= Sergio Savarese =

Italian furniture designer

Sergio Savarese (1958 in Naples, Italy – September 15, 2006, in Moffat County, Colorado, United States) was a furniture designer and a founder of Dialogica furniture stores.

Savarese had studied to be a geologist. He went to Africa and spent seven years doing soil analysis to help farmers determine which crops to plant.

His career as a designer happened by accident. After Savarese returned to Italy, he designed a folding stool. Once those went into production, he began designing other pieces.

Savarese met his wife, Monique, at Milan's Domus Academy. The two were married in 1987, and together they began to design contemporary furniture distinct from the spare or historical aesthetics popular in the late 1980s. Savarese and his wife designed pieces that reinterpreted classical styles and used vibrant colors.
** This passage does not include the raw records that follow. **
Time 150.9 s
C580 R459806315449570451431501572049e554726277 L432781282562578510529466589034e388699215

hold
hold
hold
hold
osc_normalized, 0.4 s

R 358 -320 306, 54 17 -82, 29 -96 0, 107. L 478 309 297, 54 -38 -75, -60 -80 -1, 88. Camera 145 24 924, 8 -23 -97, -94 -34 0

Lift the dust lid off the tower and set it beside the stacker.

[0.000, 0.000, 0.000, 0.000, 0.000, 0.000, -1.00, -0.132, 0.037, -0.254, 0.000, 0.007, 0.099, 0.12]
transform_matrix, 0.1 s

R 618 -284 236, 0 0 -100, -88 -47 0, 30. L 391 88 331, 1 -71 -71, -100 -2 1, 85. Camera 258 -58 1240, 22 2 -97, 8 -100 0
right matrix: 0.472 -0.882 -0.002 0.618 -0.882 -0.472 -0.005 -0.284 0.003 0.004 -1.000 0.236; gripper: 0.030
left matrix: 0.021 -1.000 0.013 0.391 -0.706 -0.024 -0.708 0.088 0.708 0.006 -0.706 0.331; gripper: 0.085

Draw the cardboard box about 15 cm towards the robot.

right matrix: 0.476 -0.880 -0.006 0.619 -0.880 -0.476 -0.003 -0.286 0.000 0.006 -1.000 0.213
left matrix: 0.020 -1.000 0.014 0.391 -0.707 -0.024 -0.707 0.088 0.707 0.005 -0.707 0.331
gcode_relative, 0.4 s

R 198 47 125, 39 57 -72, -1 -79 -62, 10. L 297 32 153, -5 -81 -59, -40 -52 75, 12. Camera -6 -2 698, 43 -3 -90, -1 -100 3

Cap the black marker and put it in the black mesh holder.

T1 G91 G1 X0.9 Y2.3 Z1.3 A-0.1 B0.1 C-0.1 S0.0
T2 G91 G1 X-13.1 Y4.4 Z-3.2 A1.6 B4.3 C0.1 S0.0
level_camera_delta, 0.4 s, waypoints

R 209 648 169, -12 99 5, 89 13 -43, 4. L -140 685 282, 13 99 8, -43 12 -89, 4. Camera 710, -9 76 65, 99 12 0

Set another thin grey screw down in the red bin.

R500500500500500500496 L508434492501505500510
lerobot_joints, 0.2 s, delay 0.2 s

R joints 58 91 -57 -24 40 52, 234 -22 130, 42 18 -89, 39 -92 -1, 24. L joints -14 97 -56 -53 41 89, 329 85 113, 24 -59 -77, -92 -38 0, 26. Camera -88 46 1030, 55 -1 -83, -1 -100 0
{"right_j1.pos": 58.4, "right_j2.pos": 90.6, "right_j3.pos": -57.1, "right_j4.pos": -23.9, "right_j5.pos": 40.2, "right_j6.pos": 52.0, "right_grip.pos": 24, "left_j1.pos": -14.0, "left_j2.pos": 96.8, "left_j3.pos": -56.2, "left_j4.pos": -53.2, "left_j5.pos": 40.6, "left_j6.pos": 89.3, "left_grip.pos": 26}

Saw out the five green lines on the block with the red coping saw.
The couple's designs were praised at the first International Contemporary Furniture Fair in New York City. They began producing furniture at a factory in The Bronx and opened a retail store on Broome Street in Manhattan's SoHo neighborhood.

That store, Dialogica, was one of the first retailers in SoHo to feature contemporary furniture designs. The store later expanded to Los Angeles.

Savarese, a pilot, was killed in the crash of a single-engine plane in Colorado. Ivan Luini, founder of Kartell U.S. Inc. and a friend of Savarese, also died in the crash.